Um ano depois do auto-de-fé em Logroño, tudo indica que as bruxas voltaram a acção. E é com o objectivo de prevenir novos ataques, como o que supostamente terá vitimado a delatora Juana de Sauri, que o inquisidor Alonso de Salazar y Frías estabelece um percurso pelos lugares mais afectados, no sentido de encontrar culpados e redimir os arrependidos. Entretanto, Mayo de Labastide d'Armagnac, que sempre viveu com a confiança de que a sua protectora olharia por si e com a angustiante certeza de ser filha do diabo, vê-se sozinha e obrigada a descobrir o que aconteceu a Ederra. Assim se cruzarão os caminhos da jovem curandeira e do severo inquisidor. Mas serão eles assim tão diferentes?
É curioso constatar, ao longo deste livro, o contraste entre a linha narrativa do inquisidor e a de Mayo. A missão do inquisidor é punir os culpados de bruxaria, mas todas as suas investigações apontam para a negação da existência de tais entes.
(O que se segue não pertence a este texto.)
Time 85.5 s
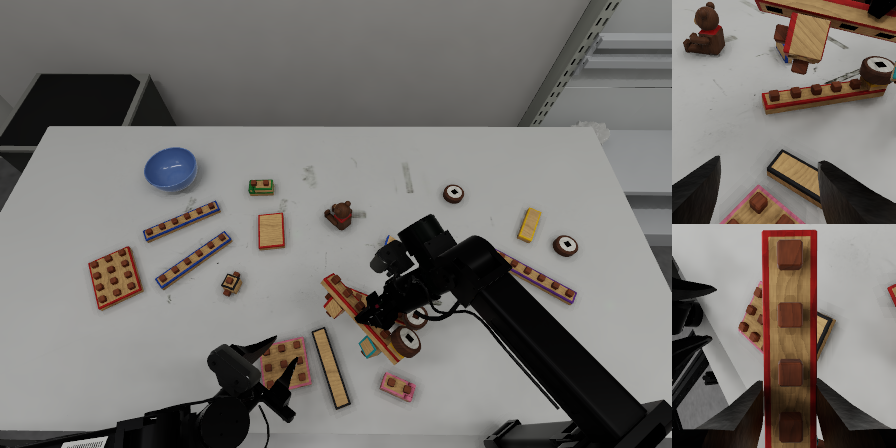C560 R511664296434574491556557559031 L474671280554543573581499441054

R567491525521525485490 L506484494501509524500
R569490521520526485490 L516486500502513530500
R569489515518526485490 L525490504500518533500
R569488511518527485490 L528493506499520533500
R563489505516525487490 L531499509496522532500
Mayo, por seu lado, não sendo uma bruxa no sentido literal do termo, acaba por representar o lado místico da narrativa, com os seus unguentos, o seu companheiro (supostamente, um homem transformado em burro) e até mesmo os poderes que a jovem associa à sua protectora.
Há algumas dificuldades a nível de ritmo de acontecimentos, já que, por vezes, a autora tende a divagar demasiado por situações do passado dos protagonistas, acabando por deixar a sensação de ter esquecido a linha principal da história para explorar elementos de contexto político e cultural que, apesar de interessantes, acabam por ser pouco relevantes para o enredo. Ainda assim, este é um aspecto que vai melhorando com o desenrolar da narrativa, sendo a segunda metade do livro bastante mais envolvente que a primeira.
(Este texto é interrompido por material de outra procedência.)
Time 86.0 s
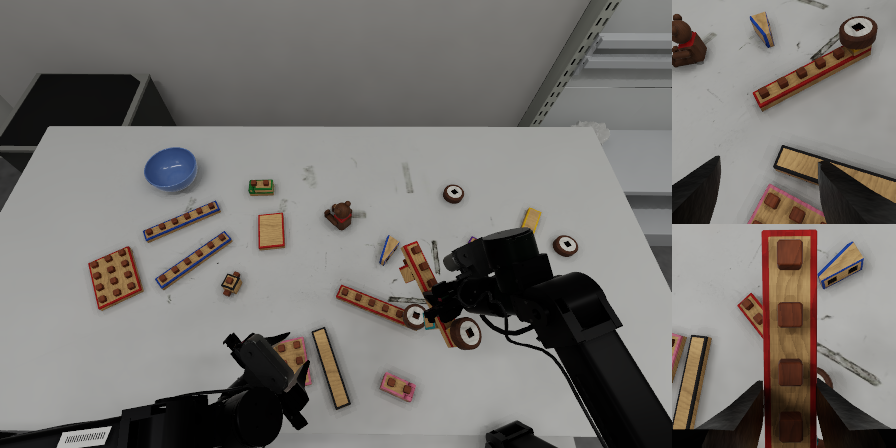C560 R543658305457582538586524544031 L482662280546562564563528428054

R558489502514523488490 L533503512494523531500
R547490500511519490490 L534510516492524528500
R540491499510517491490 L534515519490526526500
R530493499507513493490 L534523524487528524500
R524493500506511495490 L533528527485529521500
O mais cativante neste livro, contudo, está nitidamente na construção da personalidade e do nível de pensamento do inquisidor. Salazar ocupa uma posição de considerável valor na hierarquia do Santo Ofício, mas o que o torna tão diferente de todos os outros é, por um lado, a sua insistência na investigação imparcial, dando importância a factos e não a denúncias, e, por outro, o lado sensível e até benevolente oculto sob a máscara da austeridade. Trata-se de um importante membro da Igreja, mas que vive com grandes dúvidas de fé e que tem essas mesmas dúvidas como base motivadora do seu trabalho: se encontrar o diabo, saberá que existe Deus. E o seu lado humano manifesta-se também nestas dúvidas, assim como na relação de compreensão para os que servem sob as suas ordens e na sua devoção quase total ao seu superior.
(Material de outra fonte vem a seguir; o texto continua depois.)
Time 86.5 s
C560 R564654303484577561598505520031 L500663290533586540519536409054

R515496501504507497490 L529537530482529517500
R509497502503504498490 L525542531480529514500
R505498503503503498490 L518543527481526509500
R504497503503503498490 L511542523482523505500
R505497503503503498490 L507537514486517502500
Uma leitura interessante, ainda que com algumas oscilações de ritmo, provocadas essencialmente pelas questões políticas paralelas, e por alguma previsibilidade no que toca aos responsáveis pelos supostos mistérios do enredo. Ainda assim, uma história agradável, com alguns momentos de grande intensidade e um final muitíssimo interessante. Gostei.